The Australian economy expanded by 0.5 per cent in the June quarter as annual growth slowed to a fresh post-GFC low 1.4 per cent.
The quarterly increase was the same as the revised March quarter data and in line with market consensus, which was for annual growth to soften.
The Australian dollar rose from 67.63 US cents to as high as 67.84 shortly after the data’s release on Wednesday.
BIS Oxford Economics economist Sarah Hunter said there were no big surprises, with net exports and government spending underpinning sluggish growth.
The main drag came from inventories and construction, while consumer spending remains in the doldrums, increasing by just 0.4 per cent for the quarter – albeit a slight uptick on the pace of growth over the prior quarter.
Dr Hunter said growth was likely to remain relatively subdued until the early 2020s, but that year-on-year expansion may have found a floor.

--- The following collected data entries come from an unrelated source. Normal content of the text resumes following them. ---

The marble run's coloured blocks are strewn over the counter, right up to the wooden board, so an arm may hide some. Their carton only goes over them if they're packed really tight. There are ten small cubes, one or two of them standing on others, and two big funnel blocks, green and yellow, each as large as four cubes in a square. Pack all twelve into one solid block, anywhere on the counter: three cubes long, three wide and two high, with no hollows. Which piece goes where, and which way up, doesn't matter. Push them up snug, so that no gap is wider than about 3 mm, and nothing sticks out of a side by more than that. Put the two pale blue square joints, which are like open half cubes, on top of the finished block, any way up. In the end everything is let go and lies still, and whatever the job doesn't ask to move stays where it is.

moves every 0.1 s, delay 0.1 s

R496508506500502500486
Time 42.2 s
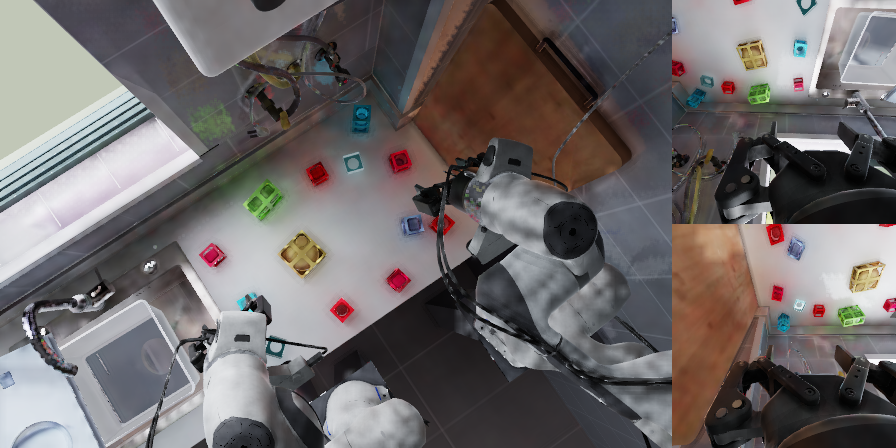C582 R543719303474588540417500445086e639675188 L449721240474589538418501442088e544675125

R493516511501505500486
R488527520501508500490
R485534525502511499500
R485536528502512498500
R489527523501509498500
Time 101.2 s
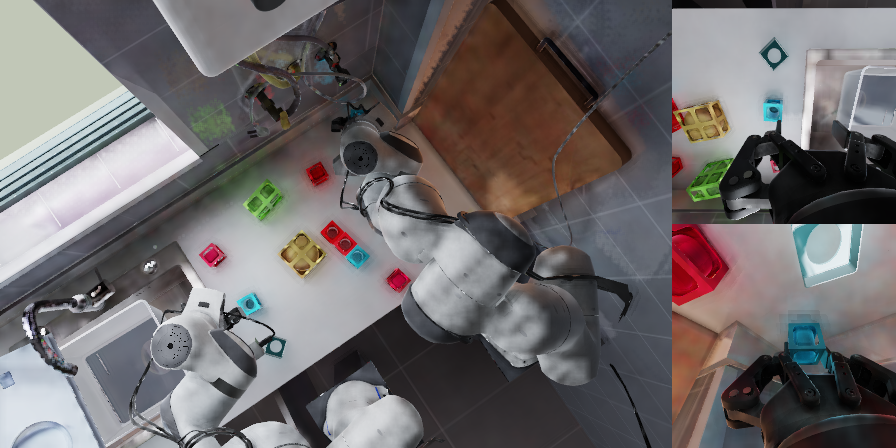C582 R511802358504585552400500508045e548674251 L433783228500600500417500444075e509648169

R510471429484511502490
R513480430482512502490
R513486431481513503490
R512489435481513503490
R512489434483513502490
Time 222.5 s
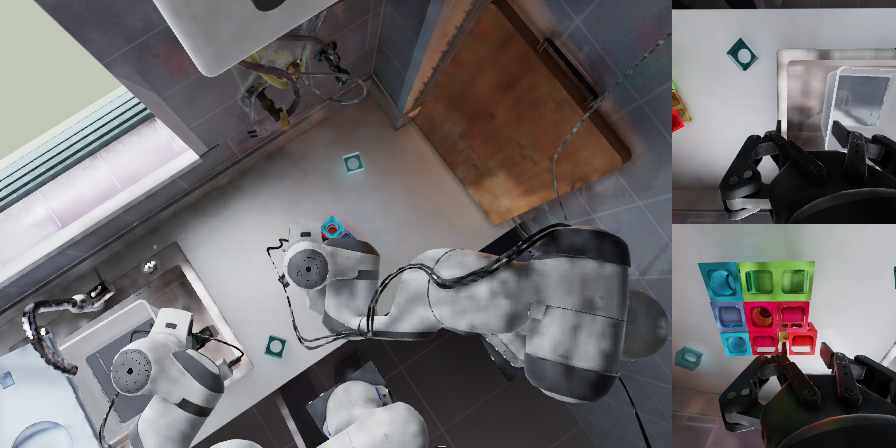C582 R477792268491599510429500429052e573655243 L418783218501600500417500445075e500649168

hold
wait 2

“The June quarter is likely to be the trough for the (year-on-year) growth rate … as the very weak quarters from late 2018 and early 2019 drop out of the calculation,” Dr Hunter said.
Government final consumption expenditure contributed 0.5 percentage points to GDP growth during the quarter, while household final consumption expenditure contributed 0.2 percentage points.
Net exports contributed 0.6 percentage points to growth this quarter, reflecting strong exports of mining commodities.
Mining gross value added increased 3.4 per cent with strong production of coal and liquefied natural gas, while mining profits rose by 10.6 per cent driven by strong export growth and a continued rise in the terms of trade.
Mining investment rose 2.4 per cent, with increases in investment in machinery and equipment.
Dr Hunter said while there will be some support for households from recent cash rate cuts and federal government tax breaks, weak income growth will fundamentally constrain spending in the near term.
She also flagged that the residential construction downturn has further to run, while the positive contribution from net exports is also likely to fade, though remain positive, with the ramp up in LNG exports set to taper off.